Mientras tanto, el alfa en cuestión que había causado tal agitación en la ciudad capital finalmente tuvo su buena noche de sueño.”
—Dormió toda la noche y la mañana, hasta el mediodía. Y como el rey no se sentía bien, no había corte matutina. Sus hombres de confianza intentaban solucionar la situación, pero no había nada que realmente pudieran hacer para apaciguar la situación.
—Necesitaban una guía del rey sobre cuál debería ser su postura, porque encubrir las cosas cuando ya estaban al descubierto solo les jugaría en contra. Lo último que querían era una guerra civil y la intervención del Reino Sagrado en este asunto, sobre la magia negra.
—Actualmente, el alfa estaba inconsciente de su entorno —murmuró—. Mientras abrazaba a Iris de cerca, enterraba su nariz contra el hueco de su hombro, mientras sus rizos le hacían cosquillas en la cara, pero eso no lo despertaba en absoluto.
—Mientras tanto, Iris se despertó hace tres horas —continuó—. Cuando Hanna vino a entregarles su desayuno y se fue de inmediato cuando vio que los dos seguían en la cama.
—Iris usó este tiempo para mirar a Caña —suspiró—. No podía creer que esa fuera su respuesta. Ya era una sorpresa que estuviera dispuesto a responder, en lugar de estar en silencio como de costumbre.
—Su respuesta no fue una explicación, no explicó nada, pero despejó la confusión acerca de dónde debería estar ella a lo largo de esta relación.
—Aún les quedaba un largo camino por recorrer para poder alcanzarse el uno al otro, pero el hecho de que estuvieran caminando en la misma dirección alivió a Iris —afirmó—. Porque en algún momento, se encontrarían con cada uno eventualmente.
—Si había mil pasos entre ellos, probablemente la conversación de anoche fue el primer paso, lo que les dejó con novecientos noventa y nueve más.
—Era casi insignificante, pero aun así, era un progreso —concluyó.
—Iris miró el rostro dormido de Caña y tentativamente pasó los dedos por su cabello —se detuvo por un momento, antes de hacerlo de nuevo, una vez que se aseguró de que no lo despertó—. Su cabello era un poco áspero, mostrando cuán obstinado era el alfa.
—Respiraba regularmente y la abrazaba un poco más fuerte sin siquiera darse cuenta, y volvía a dormirse profundamente —comentó.
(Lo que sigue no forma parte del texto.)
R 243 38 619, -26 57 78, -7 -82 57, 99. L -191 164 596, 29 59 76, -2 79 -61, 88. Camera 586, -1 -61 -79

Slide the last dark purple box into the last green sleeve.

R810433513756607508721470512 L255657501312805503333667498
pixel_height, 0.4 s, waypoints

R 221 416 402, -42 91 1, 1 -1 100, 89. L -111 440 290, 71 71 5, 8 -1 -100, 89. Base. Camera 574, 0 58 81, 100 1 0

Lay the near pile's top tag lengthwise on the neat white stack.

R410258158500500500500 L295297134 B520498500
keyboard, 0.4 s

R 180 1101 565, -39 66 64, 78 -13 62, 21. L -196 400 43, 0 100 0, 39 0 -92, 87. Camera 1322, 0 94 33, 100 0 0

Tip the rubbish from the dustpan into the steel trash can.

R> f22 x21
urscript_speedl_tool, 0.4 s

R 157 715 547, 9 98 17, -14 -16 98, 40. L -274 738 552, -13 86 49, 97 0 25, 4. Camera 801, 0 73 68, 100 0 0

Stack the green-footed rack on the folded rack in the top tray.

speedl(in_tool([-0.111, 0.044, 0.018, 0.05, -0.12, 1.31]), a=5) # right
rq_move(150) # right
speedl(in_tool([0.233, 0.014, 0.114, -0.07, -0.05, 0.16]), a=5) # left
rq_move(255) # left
—Estaba tan tranquilo y en paz y la tenue luz del sol se filtraba por la ventana —declaró—. Debe estar un poco frío allí fuera, ya que la nieve no dejó de caer durante toda la noche y ahora, muchas personas trabajaban para despejar el camino para que los caballos o carruajes no resbalaran en la calle helada.
—Iris sintió que podía quedarse así todo el día, pero su determinación volvió a ser desmentida —nos confesó ella—. Porque no mucho después, sintió que su estómago rugía. Tenía hambre y su desayuno estaba a solo unos pasos de ellos, pero no podía alcanzarlo.
—Iris intentó liberarse de los brazos de Caña que atrapaban su cuerpo, pero él no se movió. Y cuando lo intentó un poco más fuerte, en lugar de eso, lo despertó.
—Abrió sus ojos, en alerta —murmuró.